Ultimately all of this led me to the beauty of Catholic teaching on suffering. In a story I can tell another time, it led me to understand our Catholic faith better and convinced me of its truths.

I began to understand the suffering God allowed me. Certainly, there were fruits. I questioned, though, suffering that seemed more pointless. What about suffering that never seemed to be relieved, suffering in a woman who already loved God so dearly? What about mom?

In time, mom developed what I suspect was a kind of dementia. She would mostly be fine, but sometimes I would call her and she would be that “other woman.” Rather than the kind, loving woman I knew, she would be the woman who could make me cry. Even her voice was different. I knew which woman I was talking to the minute she said “hello.”

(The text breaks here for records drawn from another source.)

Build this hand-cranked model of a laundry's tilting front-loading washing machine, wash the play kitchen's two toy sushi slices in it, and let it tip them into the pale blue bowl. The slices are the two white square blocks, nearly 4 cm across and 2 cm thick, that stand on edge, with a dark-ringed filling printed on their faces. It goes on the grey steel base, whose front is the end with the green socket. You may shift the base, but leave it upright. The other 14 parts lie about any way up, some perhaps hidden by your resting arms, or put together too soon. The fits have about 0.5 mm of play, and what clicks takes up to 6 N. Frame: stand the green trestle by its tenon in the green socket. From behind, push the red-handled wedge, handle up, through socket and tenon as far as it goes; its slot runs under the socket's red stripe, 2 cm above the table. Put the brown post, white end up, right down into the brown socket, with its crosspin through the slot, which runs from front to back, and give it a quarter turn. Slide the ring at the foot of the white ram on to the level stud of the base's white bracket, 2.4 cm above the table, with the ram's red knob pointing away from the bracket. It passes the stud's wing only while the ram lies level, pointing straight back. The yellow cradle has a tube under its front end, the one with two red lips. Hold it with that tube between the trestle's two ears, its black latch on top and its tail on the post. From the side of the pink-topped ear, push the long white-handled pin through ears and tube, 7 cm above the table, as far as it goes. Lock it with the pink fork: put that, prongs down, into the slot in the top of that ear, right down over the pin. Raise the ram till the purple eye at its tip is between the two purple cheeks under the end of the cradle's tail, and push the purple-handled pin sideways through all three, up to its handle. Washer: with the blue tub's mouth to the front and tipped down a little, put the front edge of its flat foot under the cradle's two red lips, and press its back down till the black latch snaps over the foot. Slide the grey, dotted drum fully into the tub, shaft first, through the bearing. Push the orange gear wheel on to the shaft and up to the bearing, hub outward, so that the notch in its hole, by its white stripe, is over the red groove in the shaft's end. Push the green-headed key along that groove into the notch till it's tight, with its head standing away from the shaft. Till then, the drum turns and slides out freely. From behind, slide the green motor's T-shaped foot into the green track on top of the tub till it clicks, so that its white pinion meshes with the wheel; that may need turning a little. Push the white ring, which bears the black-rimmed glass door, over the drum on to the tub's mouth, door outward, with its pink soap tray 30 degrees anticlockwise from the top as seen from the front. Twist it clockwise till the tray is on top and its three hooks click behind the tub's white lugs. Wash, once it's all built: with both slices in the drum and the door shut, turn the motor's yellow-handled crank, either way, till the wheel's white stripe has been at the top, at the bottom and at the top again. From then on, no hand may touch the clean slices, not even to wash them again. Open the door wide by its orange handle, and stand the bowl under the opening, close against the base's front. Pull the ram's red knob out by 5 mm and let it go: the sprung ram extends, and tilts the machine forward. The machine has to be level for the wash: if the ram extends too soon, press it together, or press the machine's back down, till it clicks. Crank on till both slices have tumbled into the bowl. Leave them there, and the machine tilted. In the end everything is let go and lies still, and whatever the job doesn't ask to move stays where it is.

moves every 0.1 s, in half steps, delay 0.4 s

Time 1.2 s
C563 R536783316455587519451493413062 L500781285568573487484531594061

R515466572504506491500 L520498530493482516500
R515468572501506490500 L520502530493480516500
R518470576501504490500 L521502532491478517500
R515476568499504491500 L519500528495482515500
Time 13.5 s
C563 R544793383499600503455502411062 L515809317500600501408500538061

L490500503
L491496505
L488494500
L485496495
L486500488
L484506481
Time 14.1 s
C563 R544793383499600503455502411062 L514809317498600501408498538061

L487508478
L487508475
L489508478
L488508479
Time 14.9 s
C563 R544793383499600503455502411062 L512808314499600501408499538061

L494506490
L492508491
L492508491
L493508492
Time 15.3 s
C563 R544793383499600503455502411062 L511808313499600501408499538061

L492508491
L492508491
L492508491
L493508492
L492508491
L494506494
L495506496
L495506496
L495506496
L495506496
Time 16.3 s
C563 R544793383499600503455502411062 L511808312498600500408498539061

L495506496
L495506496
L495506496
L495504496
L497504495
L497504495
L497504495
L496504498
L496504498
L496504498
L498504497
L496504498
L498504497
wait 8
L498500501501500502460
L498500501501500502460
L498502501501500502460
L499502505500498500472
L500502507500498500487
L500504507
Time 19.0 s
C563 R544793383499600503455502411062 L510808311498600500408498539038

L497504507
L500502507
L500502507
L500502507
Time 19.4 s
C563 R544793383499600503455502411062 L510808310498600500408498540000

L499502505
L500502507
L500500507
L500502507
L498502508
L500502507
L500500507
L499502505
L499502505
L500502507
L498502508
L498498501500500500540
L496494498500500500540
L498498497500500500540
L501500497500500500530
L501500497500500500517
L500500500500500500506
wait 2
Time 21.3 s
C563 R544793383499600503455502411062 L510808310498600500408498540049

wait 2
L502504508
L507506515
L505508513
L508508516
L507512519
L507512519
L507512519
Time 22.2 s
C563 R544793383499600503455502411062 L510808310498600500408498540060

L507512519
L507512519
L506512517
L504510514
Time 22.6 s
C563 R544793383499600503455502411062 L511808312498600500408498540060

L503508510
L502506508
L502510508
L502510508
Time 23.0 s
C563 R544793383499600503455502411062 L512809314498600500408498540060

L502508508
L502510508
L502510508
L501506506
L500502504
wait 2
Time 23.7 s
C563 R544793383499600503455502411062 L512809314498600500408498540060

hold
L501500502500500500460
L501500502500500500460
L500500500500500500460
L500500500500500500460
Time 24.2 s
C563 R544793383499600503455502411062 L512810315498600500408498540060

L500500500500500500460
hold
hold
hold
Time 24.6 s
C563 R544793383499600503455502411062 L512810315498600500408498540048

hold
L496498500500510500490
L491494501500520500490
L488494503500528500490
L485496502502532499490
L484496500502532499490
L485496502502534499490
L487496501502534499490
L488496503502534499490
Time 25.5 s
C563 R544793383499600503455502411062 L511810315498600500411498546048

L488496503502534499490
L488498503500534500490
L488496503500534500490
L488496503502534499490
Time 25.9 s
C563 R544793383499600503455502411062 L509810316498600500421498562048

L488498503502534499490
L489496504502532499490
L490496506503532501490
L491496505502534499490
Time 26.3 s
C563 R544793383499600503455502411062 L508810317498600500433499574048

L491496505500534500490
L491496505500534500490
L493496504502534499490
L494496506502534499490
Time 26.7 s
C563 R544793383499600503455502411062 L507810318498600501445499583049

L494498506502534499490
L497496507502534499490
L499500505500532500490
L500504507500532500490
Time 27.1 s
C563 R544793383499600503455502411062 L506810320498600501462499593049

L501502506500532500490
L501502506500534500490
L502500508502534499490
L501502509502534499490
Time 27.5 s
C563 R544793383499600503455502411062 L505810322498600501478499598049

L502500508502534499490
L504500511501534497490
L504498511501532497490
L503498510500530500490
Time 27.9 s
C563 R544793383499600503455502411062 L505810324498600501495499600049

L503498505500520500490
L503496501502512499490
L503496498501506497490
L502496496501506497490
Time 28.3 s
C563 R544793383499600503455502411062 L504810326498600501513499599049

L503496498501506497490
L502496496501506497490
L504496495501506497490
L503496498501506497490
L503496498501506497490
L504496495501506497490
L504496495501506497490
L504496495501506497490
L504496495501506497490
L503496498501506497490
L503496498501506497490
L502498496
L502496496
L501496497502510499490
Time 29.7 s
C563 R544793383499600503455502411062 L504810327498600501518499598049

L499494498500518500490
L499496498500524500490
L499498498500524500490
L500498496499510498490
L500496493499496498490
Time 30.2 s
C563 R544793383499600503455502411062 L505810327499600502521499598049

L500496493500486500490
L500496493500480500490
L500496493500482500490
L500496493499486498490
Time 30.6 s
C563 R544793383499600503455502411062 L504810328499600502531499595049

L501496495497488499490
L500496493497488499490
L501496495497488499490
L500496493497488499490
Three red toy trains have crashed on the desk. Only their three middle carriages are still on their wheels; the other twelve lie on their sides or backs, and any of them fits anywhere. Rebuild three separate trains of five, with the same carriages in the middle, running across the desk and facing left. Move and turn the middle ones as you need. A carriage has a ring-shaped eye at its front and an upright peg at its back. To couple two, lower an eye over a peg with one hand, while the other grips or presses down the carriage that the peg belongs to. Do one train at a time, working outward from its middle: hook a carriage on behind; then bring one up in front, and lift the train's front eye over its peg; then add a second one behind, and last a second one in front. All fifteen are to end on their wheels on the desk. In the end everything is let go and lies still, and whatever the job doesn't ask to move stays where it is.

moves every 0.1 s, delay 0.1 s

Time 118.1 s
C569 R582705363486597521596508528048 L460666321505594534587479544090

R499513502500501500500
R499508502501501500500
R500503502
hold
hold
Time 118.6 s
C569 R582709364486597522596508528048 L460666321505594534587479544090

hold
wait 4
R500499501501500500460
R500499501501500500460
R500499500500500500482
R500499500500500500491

In her frequent hospitalizations, she would become convinced hospital staff was trying to kill her. During her final hospital stay, one night a nurse called me. I had been there earlier in the day and mom and I had shared a loving afternoon together. The nurse called to tell me she had developed anxiety after I left and was asking for me. Was I willing to come back? I was always the person who could calm her.

That night was to be different, though. That was the evening when I could no longer console her. It was the night she asked me to leave because she saw Satan. In me. Now she had nobody to ease her anxiety.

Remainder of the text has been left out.